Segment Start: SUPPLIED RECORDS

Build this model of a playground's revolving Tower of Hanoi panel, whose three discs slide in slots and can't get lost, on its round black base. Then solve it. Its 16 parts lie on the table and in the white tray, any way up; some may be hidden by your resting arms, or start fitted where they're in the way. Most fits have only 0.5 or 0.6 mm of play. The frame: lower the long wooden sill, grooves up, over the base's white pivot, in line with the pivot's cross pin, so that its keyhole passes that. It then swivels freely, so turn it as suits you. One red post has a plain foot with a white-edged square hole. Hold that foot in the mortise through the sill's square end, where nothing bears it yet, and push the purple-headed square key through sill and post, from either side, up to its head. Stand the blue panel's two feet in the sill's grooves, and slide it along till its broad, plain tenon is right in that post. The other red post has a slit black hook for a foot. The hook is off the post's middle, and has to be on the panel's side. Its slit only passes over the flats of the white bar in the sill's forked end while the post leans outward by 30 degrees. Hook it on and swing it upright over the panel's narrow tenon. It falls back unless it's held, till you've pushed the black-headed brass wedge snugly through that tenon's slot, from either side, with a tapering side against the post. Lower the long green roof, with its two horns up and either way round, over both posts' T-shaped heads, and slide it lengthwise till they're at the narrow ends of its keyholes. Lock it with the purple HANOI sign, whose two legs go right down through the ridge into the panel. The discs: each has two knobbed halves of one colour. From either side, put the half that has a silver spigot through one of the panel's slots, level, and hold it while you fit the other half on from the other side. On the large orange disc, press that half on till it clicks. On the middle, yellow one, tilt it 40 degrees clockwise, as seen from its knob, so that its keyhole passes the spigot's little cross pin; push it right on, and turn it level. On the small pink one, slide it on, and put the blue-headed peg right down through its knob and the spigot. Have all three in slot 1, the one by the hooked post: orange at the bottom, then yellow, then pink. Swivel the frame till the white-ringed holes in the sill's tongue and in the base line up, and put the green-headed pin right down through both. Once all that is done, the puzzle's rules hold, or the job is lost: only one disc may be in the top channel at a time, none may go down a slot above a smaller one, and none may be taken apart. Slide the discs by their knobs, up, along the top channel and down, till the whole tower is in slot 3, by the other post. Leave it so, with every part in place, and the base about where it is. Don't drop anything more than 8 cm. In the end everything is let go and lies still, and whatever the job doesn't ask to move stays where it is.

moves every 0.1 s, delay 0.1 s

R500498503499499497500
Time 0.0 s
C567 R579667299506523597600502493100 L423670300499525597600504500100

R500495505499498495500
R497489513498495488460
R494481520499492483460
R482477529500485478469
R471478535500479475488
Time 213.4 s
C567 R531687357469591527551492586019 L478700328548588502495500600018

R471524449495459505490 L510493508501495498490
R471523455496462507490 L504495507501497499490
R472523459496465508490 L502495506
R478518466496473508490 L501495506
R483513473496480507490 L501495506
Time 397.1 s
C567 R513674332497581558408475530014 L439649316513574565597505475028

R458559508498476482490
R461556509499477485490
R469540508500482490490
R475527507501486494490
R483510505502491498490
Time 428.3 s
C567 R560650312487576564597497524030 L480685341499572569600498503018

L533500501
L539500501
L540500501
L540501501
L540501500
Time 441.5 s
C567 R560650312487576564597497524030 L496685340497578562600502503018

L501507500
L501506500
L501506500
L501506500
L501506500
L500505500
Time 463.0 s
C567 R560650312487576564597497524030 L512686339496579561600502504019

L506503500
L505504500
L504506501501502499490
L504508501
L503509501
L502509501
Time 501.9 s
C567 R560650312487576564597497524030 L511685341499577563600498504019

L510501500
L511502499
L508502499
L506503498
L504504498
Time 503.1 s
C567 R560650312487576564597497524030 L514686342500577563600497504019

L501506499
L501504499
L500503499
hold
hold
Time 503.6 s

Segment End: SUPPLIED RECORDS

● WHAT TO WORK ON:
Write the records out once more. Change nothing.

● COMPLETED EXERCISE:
Build this model of a playground's revolving Tower of Hanoi panel, whose three discs slide in slots and can't get lost, on its round black base. Then solve it. Its 16 parts lie on the table and in the white tray, any way up; some may be hidden by your resting arms, or start fitted where they're in the way. Most fits have only 0.5 or 0.6 mm of play. The frame: lower the long wooden sill, grooves up, over the base's white pivot, in line with the pivot's cross pin, so that its keyhole passes that. It then swivels freely, so turn it as suits you. One red post has a plain foot with a white-edged square hole. Hold that foot in the mortise through the sill's square end, where nothing bears it yet, and push the purple-headed square key through sill and post, from either side, up to its head. Stand the blue panel's two feet in the sill's grooves, and slide it along till its broad, plain tenon is right in that post. The other red post has a slit black hook for a foot. The hook is off the post's middle, and has to be on the panel's side. Its slit only passes over the flats of the white bar in the sill's forked end while the post leans outward by 30 degrees. Hook it on and swing it upright over the panel's narrow tenon. It falls back unless it's held, till you've pushed the black-headed brass wedge snugly through that tenon's slot, from either side, with a tapering side against the post. Lower the long green roof, with its two horns up and either way round, over both posts' T-shaped heads, and slide it lengthwise till they're at the narrow ends of its keyholes. Lock it with the purple HANOI sign, whose two legs go right down through the ridge into the panel. The discs: each has two knobbed halves of one colour. From either side, put the half that has a silver spigot through one of the panel's slots, level, and hold it while you fit the other half on from the other side. On the large orange disc, press that half on till it clicks. On the middle, yellow one, tilt it 40 degrees clockwise, as seen from its knob, so that its keyhole passes the spigot's little cross pin; push it right on, and turn it level. On the small pink one, slide it on, and put the blue-headed peg right down through its knob and the spigot. Have all three in slot 1, the one by the hooked post: orange at the bottom, then yellow, then pink. Swivel the frame till the white-ringed holes in the sill's tongue and in the base line up, and put the green-headed pin right down through both. Once all that is done, the puzzle's rules hold, or the job is lost: only one disc may be in the top channel at a time, none may go down a slot above a smaller one, and none may be taken apart. Slide the discs by their knobs, up, along the top channel and down, till the whole tower is in slot 3, by the other post. Leave it so, with every part in place, and the base about where it is. Don't drop anything more than 8 cm. In the end everything is let go and lies still, and whatever the job doesn't ask to move stays where it is.

moves every 0.1 s, delay 0.1 s

R500498503499499497500
Time 0.0 s
C567 R579667299506523597600502493100 L423670300499525597600504500100

R500495505499498495500
R497489513498495488460
R494481520499492483460
R482477529500485478469
R471478535500479475488
Time 213.4 s
C567 R531687357469591527551492586019 L478700328548588502495500600018

R471524449495459505490 L510493508501495498490
R471523455496462507490 L504495507501497499490
R472523459496465508490 L502495506
R478518466496473508490 L501495506
R483513473496480507490 L501495506
Time 397.1 s
C567 R513674332497581558408475530014 L439649316513574565597505475028

R458559508498476482490
R461556509499477485490
R469540508500482490490
R475527507501486494490
R483510505502491498490
Time 428.3 s
C567 R560650312487576564597497524030 L480685341499572569600498503018

L533500501
L539500501
L540500501
L540501501
L540501500
Time 441.5 s
C567 R560650312487576564597497524030 L496685340497578562600502503018

L501507500
L501506500
L501506500
L501506500
L501506500
L500505500
Time 463.0 s
C567 R560650312487576564597497524030 L512686339496579561600502504019

L506503500
L505504500
L504506501501502499490
L504508501
L503509501
L502509501
Time 501.9 s
C567 R560650312487576564597497524030 L511685341499577563600498504019

L510501500
L511502499
L508502499
L506503498
L504504498
Time 503.1 s
C567 R560650312487576564597497524030 L514686342500577563600497504019

L501506499
L501504499
L500503499
hold
hold
Time 503.6 s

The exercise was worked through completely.